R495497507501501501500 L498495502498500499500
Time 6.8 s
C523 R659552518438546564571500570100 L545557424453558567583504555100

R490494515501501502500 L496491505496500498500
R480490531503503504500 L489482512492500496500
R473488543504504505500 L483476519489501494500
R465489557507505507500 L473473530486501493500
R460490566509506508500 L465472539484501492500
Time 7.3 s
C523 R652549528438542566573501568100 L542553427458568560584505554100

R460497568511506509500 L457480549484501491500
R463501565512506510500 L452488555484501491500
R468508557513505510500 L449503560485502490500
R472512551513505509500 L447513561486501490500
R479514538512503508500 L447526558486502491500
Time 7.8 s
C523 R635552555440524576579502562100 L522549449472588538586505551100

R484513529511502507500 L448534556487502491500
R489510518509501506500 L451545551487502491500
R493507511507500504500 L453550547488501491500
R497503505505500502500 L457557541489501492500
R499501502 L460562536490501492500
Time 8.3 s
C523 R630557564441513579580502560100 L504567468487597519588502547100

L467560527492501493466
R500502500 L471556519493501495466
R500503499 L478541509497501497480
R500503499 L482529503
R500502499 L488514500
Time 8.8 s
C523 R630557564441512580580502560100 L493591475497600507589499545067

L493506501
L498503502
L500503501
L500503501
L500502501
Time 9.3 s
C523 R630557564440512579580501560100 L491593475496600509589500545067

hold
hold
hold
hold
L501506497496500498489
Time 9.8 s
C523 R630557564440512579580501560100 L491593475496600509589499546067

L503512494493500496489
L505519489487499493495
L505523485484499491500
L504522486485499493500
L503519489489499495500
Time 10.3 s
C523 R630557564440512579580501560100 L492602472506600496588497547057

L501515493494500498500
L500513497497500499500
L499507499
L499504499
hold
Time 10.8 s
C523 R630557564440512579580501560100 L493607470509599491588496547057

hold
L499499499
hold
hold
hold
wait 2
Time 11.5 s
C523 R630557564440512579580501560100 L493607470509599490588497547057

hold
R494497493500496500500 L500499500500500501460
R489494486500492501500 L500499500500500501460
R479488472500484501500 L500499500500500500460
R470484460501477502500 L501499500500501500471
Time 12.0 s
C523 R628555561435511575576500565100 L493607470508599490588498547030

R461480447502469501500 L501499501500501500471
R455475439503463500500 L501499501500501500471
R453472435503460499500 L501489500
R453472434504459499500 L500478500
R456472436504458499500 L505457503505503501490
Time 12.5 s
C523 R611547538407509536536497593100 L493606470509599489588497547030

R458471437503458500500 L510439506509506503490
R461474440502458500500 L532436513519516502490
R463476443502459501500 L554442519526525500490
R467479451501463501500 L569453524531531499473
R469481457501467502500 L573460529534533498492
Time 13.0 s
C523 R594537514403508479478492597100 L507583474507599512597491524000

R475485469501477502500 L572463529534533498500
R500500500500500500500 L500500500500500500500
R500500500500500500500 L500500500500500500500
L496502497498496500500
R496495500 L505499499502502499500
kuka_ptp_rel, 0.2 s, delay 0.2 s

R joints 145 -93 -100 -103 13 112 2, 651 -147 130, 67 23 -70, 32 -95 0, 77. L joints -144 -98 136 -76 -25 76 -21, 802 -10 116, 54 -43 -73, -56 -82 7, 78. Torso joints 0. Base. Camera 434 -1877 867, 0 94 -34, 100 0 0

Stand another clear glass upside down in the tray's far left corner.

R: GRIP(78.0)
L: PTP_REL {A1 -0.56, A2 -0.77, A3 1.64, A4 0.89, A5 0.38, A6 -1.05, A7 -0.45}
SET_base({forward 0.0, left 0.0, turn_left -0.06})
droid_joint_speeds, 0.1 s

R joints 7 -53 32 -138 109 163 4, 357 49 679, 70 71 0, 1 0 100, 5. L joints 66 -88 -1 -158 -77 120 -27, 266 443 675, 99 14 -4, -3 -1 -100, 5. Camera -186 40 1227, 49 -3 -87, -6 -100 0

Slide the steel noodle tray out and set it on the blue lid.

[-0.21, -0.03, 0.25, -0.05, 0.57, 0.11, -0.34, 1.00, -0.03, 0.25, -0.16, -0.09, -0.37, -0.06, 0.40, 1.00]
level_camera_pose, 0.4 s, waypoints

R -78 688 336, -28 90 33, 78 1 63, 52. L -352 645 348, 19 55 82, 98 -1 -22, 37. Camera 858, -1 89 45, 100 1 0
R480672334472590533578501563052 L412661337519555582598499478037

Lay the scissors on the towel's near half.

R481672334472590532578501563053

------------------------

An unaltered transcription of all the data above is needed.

R495497507501501501500 L498495502498500499500
Time 6.8 s
C523 R659552518438546564571500570100 L545557424453558567583504555100

R490494515501501502500 L496491505496500498500
R480490531503503504500 L489482512492500496500
R473488543504504505500 L483476519489501494500
R465489557507505507500 L473473530486501493500
R460490566509506508500 L465472539484501492500
Time 7.3 s
C523 R652549528438542566573501568100 L542553427458568560584505554100

R460497568511506509500 L457480549484501491500
R463501565512506510500 L452488555484501491500
R468508557513505510500 L449503560485502490500
R472512551513505509500 L447513561486501490500
R479514538512503508500 L447526558486502491500
Time 7.8 s
C523 R635552555440524576579502562100 L522549449472588538586505551100

R484513529511502507500 L448534556487502491500
R489510518509501506500 L451545551487502491500
R493507511507500504500 L453550547488501491500
R497503505505500502500 L457557541489501492500
R499501502 L460562536490501492500
Time 8.3 s
C523 R630557564441513579580502560100 L504567468487597519588502547100

L467560527492501493466
R500502500 L471556519493501495466
R500503499 L478541509497501497480
R500503499 L482529503
R500502499 L488514500
Time 8.8 s
C523 R630557564441512580580502560100 L493591475497600507589499545067

L493506501
L498503502
L500503501
L500503501
L500502501
Time 9.3 s
C523 R630557564440512579580501560100 L491593475496600509589500545067

hold
hold
hold
hold
L501506497496500498489
Time 9.8 s
C523 R630557564440512579580501560100 L491593475496600509589499546067

L503512494493500496489
L505519489487499493495
L505523485484499491500
L504522486485499493500
L503519489489499495500
Time 10.3 s
C523 R630557564440512579580501560100 L492602472506600496588497547057

L501515493494500498500
L500513497497500499500
L499507499
L499504499
hold
Time 10.8 s
C523 R630557564440512579580501560100 L493607470509599491588496547057

hold
L499499499
hold
hold
hold
wait 2
Time 11.5 s
C523 R630557564440512579580501560100 L493607470509599490588497547057

hold
R494497493500496500500 L500499500500500501460
R489494486500492501500 L500499500500500501460
R479488472500484501500 L500499500500500500460
R470484460501477502500 L501499500500501500471
Time 12.0 s
C523 R628555561435511575576500565100 L493607470508599490588498547030

R461480447502469501500 L501499501500501500471
R455475439503463500500 L501499501500501500471
R453472435503460499500 L501489500
R453472434504459499500 L500478500
R456472436504458499500 L505457503505503501490
Time 12.5 s
C523 R611547538407509536536497593100 L493606470509599489588497547030

R458471437503458500500 L510439506509506503490
R461474440502458500500 L532436513519516502490
R463476443502459501500 L554442519526525500490
R467479451501463501500 L569453524531531499473
R469481457501467502500 L573460529534533498492
Time 13.0 s
C523 R594537514403508479478492597100 L507583474507599512597491524000

R475485469501477502500 L572463529534533498500
R500500500500500500500 L500500500500500500500
R500500500500500500500 L500500500500500500500
L496502497498496500500
R496495500 L505499499502502499500
kuka_ptp_rel, 0.2 s, delay 0.2 s

R joints 145 -93 -100 -103 13 112 2, 651 -147 130, 67 23 -70, 32 -95 0, 77. L joints -144 -98 136 -76 -25 76 -21, 802 -10 116, 54 -43 -73, -56 -82 7, 78. Torso joints 0. Base. Camera 434 -1877 867, 0 94 -34, 100 0 0

Stand another clear glass upside down in the tray's far left corner.

R: GRIP(78.0)
L: PTP_REL {A1 -0.56, A2 -0.77, A3 1.64, A4 0.89, A5 0.38, A6 -1.05, A7 -0.45}
SET_base({forward 0.0, left 0.0, turn_left -0.06})
droid_joint_speeds, 0.1 s

R joints 7 -53 32 -138 109 163 4, 357 49 679, 70 71 0, 1 0 100, 5. L joints 66 -88 -1 -158 -77 120 -27, 266 443 675, 99 14 -4, -3 -1 -100, 5. Camera -186 40 1227, 49 -3 -87, -6 -100 0

Slide the steel noodle tray out and set it on the blue lid.

[-0.21, -0.03, 0.25, -0.05, 0.57, 0.11, -0.34, 1.00, -0.03, 0.25, -0.16, -0.09, -0.37, -0.06, 0.40, 1.00]
level_camera_pose, 0.4 s, waypoints

R -78 688 336, -28 90 33, 78 1 63, 52. L -352 645 348, 19 55 82, 98 -1 -22, 37. Camera 858, -1 89 45, 100 1 0
R480672334472590533578501563052 L412661337519555582598499478037

Lay the scissors on the towel's near half.

R481672334472590532578501563053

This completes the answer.